名も無き半神
「悪いね。一時的にこの子を引き取ってたんだけど、この子の目的を果たすには旅に出る必要があるんだ。ただ、私は神としてここを離れることはできない。だから君にお願いしたいんだ。きっと頼りになるよ」
といった具合に、俺は訳もわからないままデュオクスに丸め込まれてしまった。結果、
「こら、もっとゆっくり歩かんか。妾のこの体を見れば歩く速さに差があるのは明白であろう」
俺の旅に幼女が同伴することになった。
今は神殿から今日の宿を探すために神都を散策している最中だ。そんな中でも幼女はマシンガントークを繰り出し続けている。そのどれもが不平不満でしかないのだが。
「ったく、ロリババアが」
「ろり?と言うのが何か分からんが、その部分は不要だぞ?」
俺が聞こえないように言ったことを、当たり前のように聞き取りやがった。
というかそっちを否定するのか。それではババアしか残らないが。
今まさにババアを主張したこいつは約百年の間、あの神殿でデュオクスと共にいたらしい。何を隠そうこいつ自身が半分神だとか。

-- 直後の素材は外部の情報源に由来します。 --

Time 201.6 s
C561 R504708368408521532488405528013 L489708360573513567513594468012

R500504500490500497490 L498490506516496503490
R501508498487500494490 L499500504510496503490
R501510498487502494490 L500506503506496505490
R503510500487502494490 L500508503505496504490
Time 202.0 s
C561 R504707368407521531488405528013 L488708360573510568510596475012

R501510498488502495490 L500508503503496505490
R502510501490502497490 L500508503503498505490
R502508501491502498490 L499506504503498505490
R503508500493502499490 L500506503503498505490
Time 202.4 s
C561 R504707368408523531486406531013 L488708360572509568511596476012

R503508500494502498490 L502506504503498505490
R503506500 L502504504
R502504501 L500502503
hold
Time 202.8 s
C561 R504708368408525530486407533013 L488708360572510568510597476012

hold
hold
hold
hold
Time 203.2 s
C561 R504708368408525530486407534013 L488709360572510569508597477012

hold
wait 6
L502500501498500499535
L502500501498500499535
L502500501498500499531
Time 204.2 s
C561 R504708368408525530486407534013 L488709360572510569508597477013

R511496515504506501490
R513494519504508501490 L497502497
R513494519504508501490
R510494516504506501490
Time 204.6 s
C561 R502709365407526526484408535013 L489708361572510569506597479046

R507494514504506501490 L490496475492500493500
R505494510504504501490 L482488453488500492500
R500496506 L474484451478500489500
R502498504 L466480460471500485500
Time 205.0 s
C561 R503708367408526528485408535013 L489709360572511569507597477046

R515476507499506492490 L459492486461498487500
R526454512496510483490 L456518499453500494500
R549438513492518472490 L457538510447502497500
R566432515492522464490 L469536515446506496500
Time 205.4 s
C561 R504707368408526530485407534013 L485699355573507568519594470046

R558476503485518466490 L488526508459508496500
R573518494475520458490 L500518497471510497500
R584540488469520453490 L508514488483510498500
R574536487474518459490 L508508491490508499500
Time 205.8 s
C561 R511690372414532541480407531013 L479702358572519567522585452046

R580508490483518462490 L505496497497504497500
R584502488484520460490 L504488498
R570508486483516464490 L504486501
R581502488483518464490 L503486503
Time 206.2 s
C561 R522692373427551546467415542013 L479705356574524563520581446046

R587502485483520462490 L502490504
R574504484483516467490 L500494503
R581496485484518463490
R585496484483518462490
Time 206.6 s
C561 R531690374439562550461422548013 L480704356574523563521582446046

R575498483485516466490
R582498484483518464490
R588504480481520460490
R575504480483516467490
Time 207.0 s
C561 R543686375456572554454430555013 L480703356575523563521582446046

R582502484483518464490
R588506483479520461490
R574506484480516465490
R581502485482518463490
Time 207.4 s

「あのな、俺の旅に着いてくるの、諦めてくれないか?」
「何を言うか、きっとお前の力になってみせるぞ。しかし、お前では呼びにくいな。よし、名を名乗れ」
どこまでもマイペースな半神だ。
「自分の名を名乗ってからにしろ」
「名はない。妾に名付けをする前に母と父は死んだ。ほれ、満足か?」
俺は言葉を失った。
これはなかなか闇が深そうな幼女だ。
一瞬にして充満したいたたまれない空気をかき消すかのように俺は自己紹介をした。
「アルマ・エンブリットだ」
「ふむ、アルマか。心得た」
うんうん、と頷く幼女。
しかし、確かに名前が分からないというのはこれから不便だ。それっぽい呼び名があればいいんだが。
いや、なぜ仲間にすることが決まっているように考えているんだ。
だが、少なくとも神都にいる内は付きまとわれるだろう。
呼び名くらいは考えてみるか。
「ポチ、シロ、タマ。どれがいい?」
「何か分からんが、馬鹿にされてることは分かるぞ」
流石に適当すぎたか。幼女神様は不満のようだ。
もうすこしマシな名前を考えるか。とりあえず容姿から考えてみよう。
白くてとんがった耳と、同様に白くて柔らかそうな尻尾。
一言で表すなら純白の狐。まるで雪のような白。そして小さい。
狐となると、和風のイメージだな。
「コユキなんてのはどうだ」
俺は容姿から連想した安直な名前を提案した。
「好きに呼べ。妾もアルマに合わせよう」
なら、遠慮なくコユキと呼ばせてもらおう。
「ところで、今はどこへ向かっておるのだ?」
「宿屋だ。どこにあるか知らないか」
「う〜む。妾は神殿に籠っていたのでな、神都の地理には詳しくないのだ」
腕を組み、眉を顰めながらコユキは言った。
百年も引きこもっていたとは、神とは規格外だ。
ならば散策は続行ということだな。
それから三十分後、コユキの一人語りを小耳に挟みながら散策し宿屋を発見した。
早速、受付を済ませようとカウンターに向かった。
「二人一部屋でよろしいでしょうか?」
「うむ。構わんぞ」
「待て、勝手に決めるな」
「妾に一人で寝ろというのか。こんなにも小さく、ひ弱な妾に?」
ひ弱だというなら、同伴せず即刻神殿にお引き取り願いたいところだが。
ふと見ると、受付の女性も俺をまじまじと見つめている。こんな小さい子を一人にするのかと言わんばかりに。
仕方ない、二部屋分の金を払うよりかマシか。
そうして、俺とコユキは同じ部屋に入った。
入った瞬間、コユキはベッドへ走り、寝転んだ。
俺も寝るための準備を済ませ、ベッドへ入る。
明日からクレシオを探すとしよう。その辺も教えて欲しかったが、デュオクスに頼り切りでは情けない。それくらいは自分でやらなければ。
明日の予定を心の中で決め、眠りにつこうとする俺にコユキが声をかける。
「アルマよ、これからよろしく頼むぞ。妾は間違いなくお前より強い。存分に頼るがいい」
「分かったよ、神様」
得意げなコユキに対し、俺はそっけなく返事をした。
「可愛げのないやつよ。そうか、人肌恋しいのだな?仕方ない、特別に同衾してやろう」
「寝ろ!!」
馬鹿なことを言うコユキに、今度は感情を込めて返した。